Ippolit tells a long story about how he was able, by chance, to help a man whose family was in dire poverty. The lesson of the story is that one individual action has innumerable consequences that remain hidden. Next, he reveals that he has had some business with Rogozhin and has been to his house, where he saw the copy of Holbein's painting of Christ (the same one mentioned in Part 2, Chapter 4). While most representations of Jesus after his crucifixion reflect "a shade of extraordinary beauty in his face," this one is fully "the corpse of a man who had endured infinite suffering." The picture reflects nature alone, the body of a dead man after he has been tormented. Ippolit wonders how his followers could, after seeing such a corpse, believe that Jesus would be resurrected. In the picture nature is like "some huge machine of the most modern construction." This machine looks to him like it has "senselessly seized, crushed, and swallowed up, blankly and unfeelingly, a great and priceless being." The painting expresses "the dark, insolent, and senselessly eternal power to which everything is subjected."

Ippolit also claims Rogozhin came to his room in the middle of the night, sat down, and looked at him without speaking, and Ippolit did the same for spite. This went on for some 20 minutes, and it crossed Ippolit's mind that he was seeing an apparition. After being humiliated by this vision, Ippolit resolves "it is impossible to remain in a life that assumes such strange, offensive forms."

Analysis

Ippolit would perhaps like to be a true nihilist and believe that life is meaningless, but he can't help but write a manifesto in an attempt to make some impression on the people around him and imbue his dying with some meaning. He wants people to believe he is brave, and he would like them to love him. He also writes the manifesto to make sense of his own thoughts and feelings in the face of the terrible pressure and terror he must feel because of impending death.

Since Ippolit is a materialist, he inevitably must end up in despair. In the story of how he helped the impoverished man and his family, Ippolit shows how he did a good deed for its repercussions. This is one way in which people attempt to overcome their mortality—by leaving good works behind them. As literary critic Roger Anderson notes, the monstrous scorpion of Ippolit's dream symbolizes the blind, relentless force of nature, which eventually destroys everything in its maw. To face the death of his material body without hope of metaphysical reprieve makes Ippolit feel as if he is "squashed like a fly."

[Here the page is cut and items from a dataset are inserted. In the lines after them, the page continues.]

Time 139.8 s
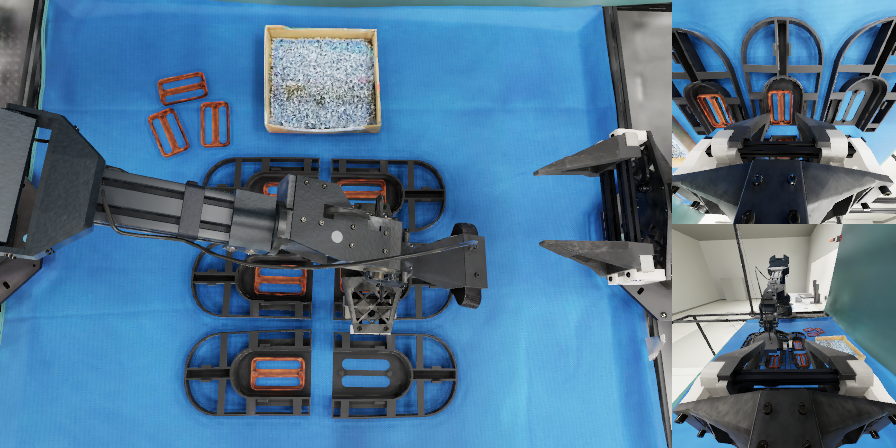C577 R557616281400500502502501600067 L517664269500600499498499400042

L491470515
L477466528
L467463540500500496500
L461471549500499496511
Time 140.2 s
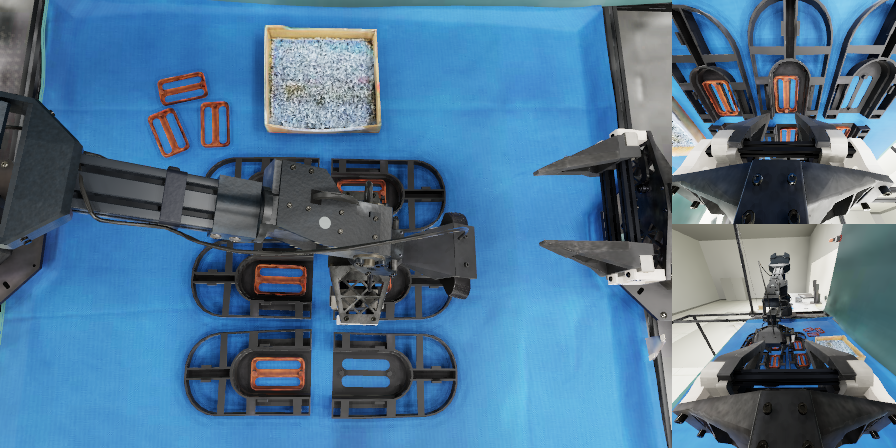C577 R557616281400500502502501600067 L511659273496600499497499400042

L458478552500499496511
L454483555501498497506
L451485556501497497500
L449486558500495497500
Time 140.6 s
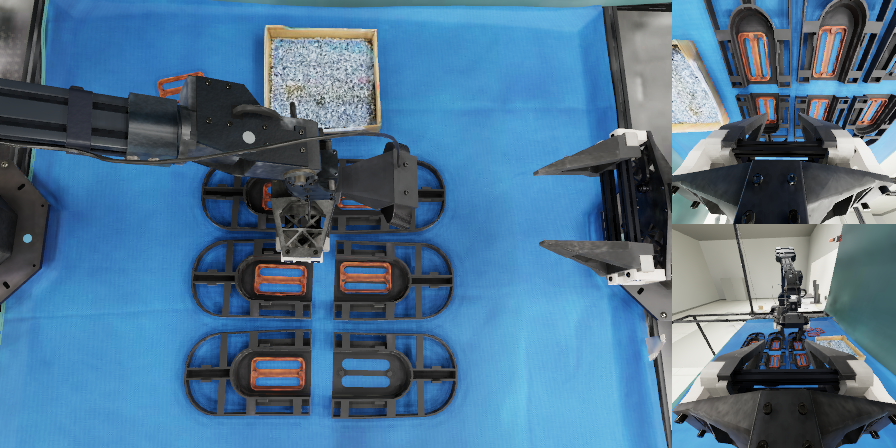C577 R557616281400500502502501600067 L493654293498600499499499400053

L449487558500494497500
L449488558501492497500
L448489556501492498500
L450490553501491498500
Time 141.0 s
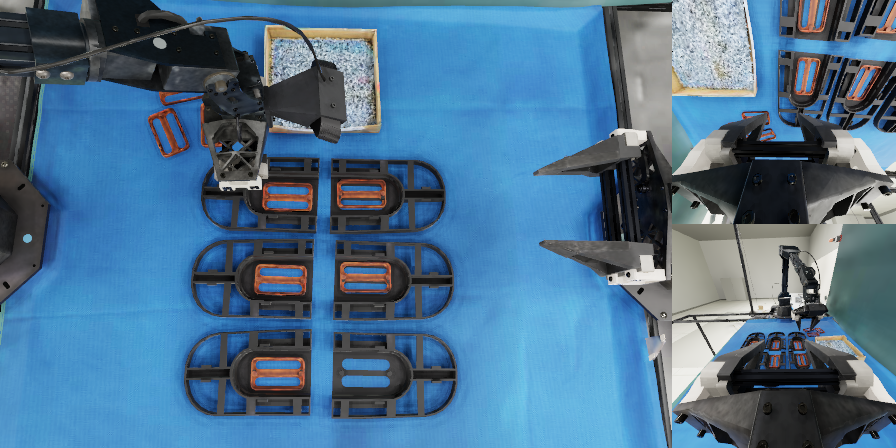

The Holbein painting of the dead Christ is described in detail in Part 3, Chapter 6, and for Ippolit the lifeless body is confirmation that man is nothing more than his material existence. Ippolit wonders how Jesus's followers could have believed in his resurrection after looking at Christ's human corpse. The subtext here considers how any human being, looking into the abyss of the body's corruption after death, can possibly believe in their own resurrection, or rather, the continuation of their existence on an immaterial plane. The corpse is "a vision of man's terminal objectification in nature," says Roger Anderson. Science can accurately describe the process of decay after death, and on the material level "prove ... humanity's eventual disappearance into an oblivion."

Ippolit's powerfully dark and hopeless vision is the flipside of Dostoevsky's ardent faith, one of the polyphonic voices in The Idiot that cannot be ignored. Ippolit either dreams of Rogozhin as the devil or encounters him in some way in his room. Rogozhin represents the result of materialism taken to its outer limit of despair, and for this reason Ippolit can no longer remain in a life shaped into such an offensive form.